Data exclusion, i.e., excluding input disease diagnoses from the last three, six, and 12 months before pancreatic cancer diagnoses, decreased the performance for the best models from AUROC of 0.879 to AUROCs of 0.843, 0.829, and 0.827 for three-/six-/12-months.

This analysis indicated that an ML model trained on data from both sources had a positive predictive value (PPV) of 0.32 for the 12-month prediction interval. So, about 320 patients would have eventually developed pancreatic cancer.

While physicians might have identified some cases based on recognized pancreatic cancer risk factors, e.g., chronic pancreatitis, a fraction of these, nearly 70, would still be newly identified per a conservative approximation.

Despite the use of common ICD disease codes and similar cancer survival, the cross-application of the DNPR data to the US-VA data lowered the performance of ML models, raising the need for independent model training across geographical regions to attain regionally optimum model performance.

However, an ideal scenario for a multi-institutional collaboration to attain a globally relevant set of prediction rules would require federated learning across different healthcare systems.

Conclusions

The prediction accuracy of ML-based models described in this study could improve with the accessibility of data beyond disease codes, e.g., observations written in clinical notes, laboratory results, and genetic profiles of more people or health-related information from their wearable devices.
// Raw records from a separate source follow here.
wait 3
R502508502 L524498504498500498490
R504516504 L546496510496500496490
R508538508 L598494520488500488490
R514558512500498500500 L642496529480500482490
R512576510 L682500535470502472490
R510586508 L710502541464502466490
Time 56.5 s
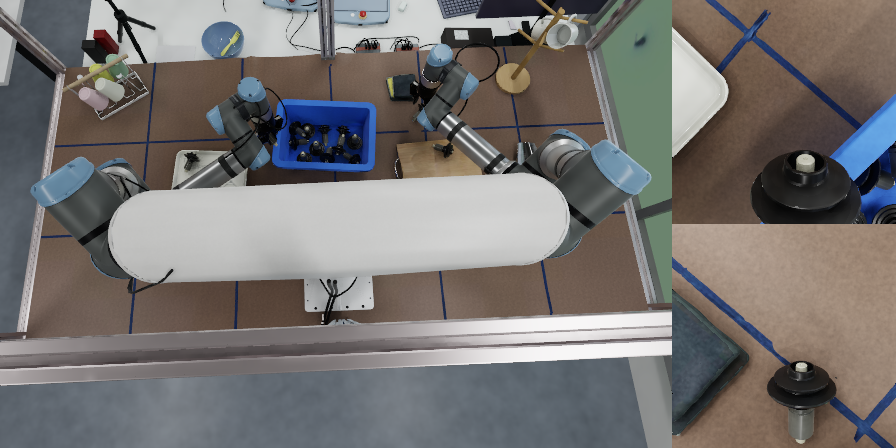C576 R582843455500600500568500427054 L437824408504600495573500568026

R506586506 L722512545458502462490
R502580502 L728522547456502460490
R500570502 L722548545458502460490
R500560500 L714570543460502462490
Then, clinical implementation of early diagnosis of pancreatic cancer would require the identification of high-risk patients.

Since those at the highest risk is a smaller subset of a large population screened computationally, costly and refined clinical screening and intervention programs will be limited to a few patients.

Nonetheless, AI on clinical records from the real world could potentially shift the focus from late-stage treatment to early-stage cancer treatment, which, in turn, would substantially improve all patients’ quality of life while increasing the benefit-to-cost ratio of cancer care.